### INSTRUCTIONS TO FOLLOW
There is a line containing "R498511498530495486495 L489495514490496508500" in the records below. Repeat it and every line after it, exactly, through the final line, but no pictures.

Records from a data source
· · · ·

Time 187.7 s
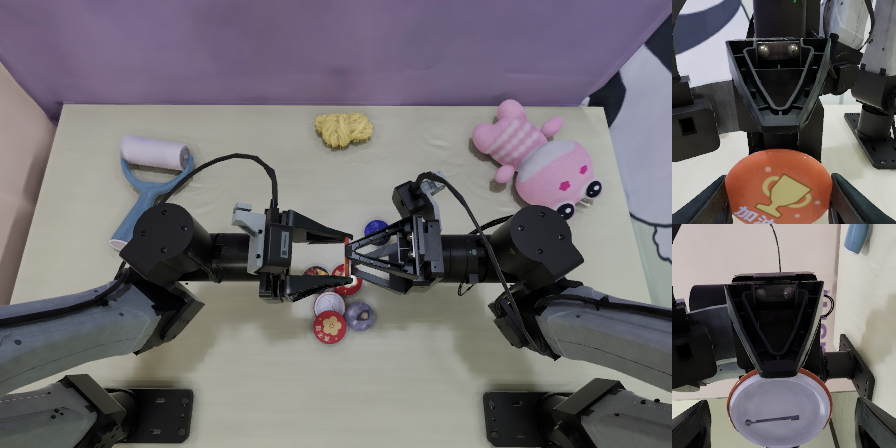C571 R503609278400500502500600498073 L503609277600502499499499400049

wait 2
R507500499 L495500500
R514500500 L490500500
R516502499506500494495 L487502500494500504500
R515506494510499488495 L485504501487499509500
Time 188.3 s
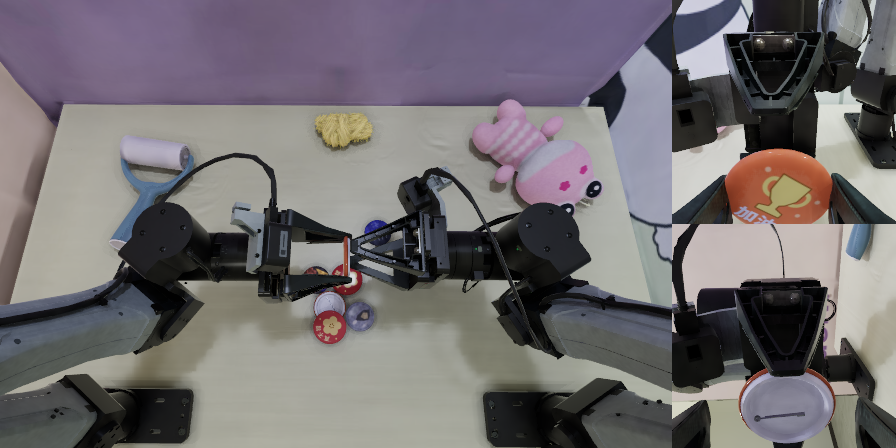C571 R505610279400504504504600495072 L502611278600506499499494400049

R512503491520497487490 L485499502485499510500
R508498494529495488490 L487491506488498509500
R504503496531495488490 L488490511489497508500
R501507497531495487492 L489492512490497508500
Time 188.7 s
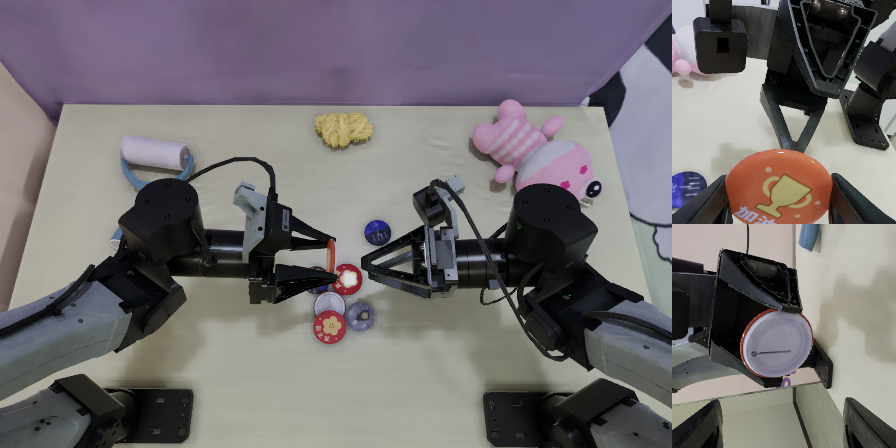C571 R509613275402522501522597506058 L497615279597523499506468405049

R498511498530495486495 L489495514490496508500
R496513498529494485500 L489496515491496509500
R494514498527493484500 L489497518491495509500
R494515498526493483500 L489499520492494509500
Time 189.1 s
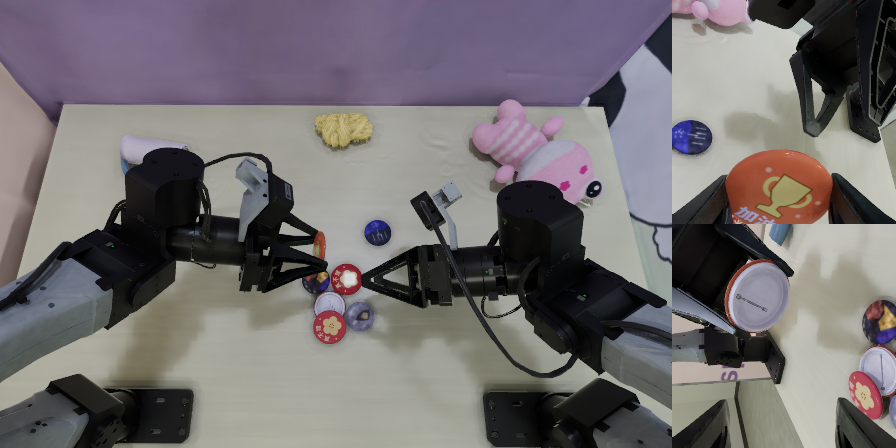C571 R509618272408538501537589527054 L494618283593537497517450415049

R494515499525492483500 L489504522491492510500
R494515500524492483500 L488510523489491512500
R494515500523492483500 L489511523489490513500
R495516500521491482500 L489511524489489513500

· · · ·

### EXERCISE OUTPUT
R498511498530495486495 L489495514490496508500
R496513498529494485500 L489496515491496509500
R494514498527493484500 L489497518491495509500
R494515498526493483500 L489499520492494509500
Time 189.1 s
C571 R509618272408538501537589527054 L494618283593537497517450415049

R494515499525492483500 L489504522491492510500
R494515500524492483500 L488510523489491512500
R494515500523492483500 L489511523489490513500
R495516500521491482500 L489511524489489513500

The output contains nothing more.